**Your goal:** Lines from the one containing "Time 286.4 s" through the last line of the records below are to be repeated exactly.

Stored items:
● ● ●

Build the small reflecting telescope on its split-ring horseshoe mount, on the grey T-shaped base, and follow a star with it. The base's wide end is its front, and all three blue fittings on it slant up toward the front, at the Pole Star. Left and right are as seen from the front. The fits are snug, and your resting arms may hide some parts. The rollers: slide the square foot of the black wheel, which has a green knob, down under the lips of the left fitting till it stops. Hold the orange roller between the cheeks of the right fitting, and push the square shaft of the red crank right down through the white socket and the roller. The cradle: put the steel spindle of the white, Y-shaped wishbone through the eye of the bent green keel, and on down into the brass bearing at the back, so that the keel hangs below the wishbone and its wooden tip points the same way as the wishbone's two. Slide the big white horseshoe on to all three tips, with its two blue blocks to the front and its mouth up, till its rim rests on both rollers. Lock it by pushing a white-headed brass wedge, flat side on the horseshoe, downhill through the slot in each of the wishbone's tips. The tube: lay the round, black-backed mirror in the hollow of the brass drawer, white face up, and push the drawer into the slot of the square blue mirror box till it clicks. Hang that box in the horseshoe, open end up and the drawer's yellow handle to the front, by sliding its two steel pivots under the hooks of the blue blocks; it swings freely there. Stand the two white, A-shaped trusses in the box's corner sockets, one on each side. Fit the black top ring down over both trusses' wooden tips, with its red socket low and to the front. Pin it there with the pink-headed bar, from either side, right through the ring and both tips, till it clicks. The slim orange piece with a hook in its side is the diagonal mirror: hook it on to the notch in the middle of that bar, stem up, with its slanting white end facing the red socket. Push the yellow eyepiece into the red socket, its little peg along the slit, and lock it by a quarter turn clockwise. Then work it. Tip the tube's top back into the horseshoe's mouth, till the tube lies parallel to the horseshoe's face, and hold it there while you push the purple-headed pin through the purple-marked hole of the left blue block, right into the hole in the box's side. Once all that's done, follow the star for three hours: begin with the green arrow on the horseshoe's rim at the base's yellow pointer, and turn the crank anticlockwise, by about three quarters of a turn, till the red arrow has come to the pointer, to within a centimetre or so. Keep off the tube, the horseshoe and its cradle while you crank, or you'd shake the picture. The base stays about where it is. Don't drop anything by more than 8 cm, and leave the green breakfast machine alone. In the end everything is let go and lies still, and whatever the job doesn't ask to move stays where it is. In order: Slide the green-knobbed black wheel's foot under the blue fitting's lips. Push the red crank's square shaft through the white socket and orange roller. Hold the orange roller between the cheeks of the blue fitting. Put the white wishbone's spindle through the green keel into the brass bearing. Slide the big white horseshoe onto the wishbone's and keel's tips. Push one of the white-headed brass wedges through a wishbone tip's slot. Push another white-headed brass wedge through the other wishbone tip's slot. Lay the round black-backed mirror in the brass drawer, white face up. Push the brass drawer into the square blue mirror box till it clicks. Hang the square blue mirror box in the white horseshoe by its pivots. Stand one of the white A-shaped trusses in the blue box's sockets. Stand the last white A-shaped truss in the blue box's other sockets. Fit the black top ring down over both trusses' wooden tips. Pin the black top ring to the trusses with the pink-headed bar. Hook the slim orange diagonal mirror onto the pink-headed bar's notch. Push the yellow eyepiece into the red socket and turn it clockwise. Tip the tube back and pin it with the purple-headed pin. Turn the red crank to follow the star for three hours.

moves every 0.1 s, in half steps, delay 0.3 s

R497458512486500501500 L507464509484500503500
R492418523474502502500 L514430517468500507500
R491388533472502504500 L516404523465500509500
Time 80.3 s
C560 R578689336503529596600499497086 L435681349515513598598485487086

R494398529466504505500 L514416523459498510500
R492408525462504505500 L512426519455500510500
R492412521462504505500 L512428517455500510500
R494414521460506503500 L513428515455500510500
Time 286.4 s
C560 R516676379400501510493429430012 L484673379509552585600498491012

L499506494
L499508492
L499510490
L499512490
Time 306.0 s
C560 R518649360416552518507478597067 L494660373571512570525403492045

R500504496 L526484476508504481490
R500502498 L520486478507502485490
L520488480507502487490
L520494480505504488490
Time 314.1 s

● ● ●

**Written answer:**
Time 286.4 s
C560 R516676379400501510493429430012 L484673379509552585600498491012

L499506494
L499508492
L499510490
L499512490
Time 306.0 s
C560 R518649360416552518507478597067 L494660373571512570525403492045

R500504496 L526484476508504481490
R500502498 L520486478507502485490
L520488480507502487490
L520494480505504488490
Time 314.1 s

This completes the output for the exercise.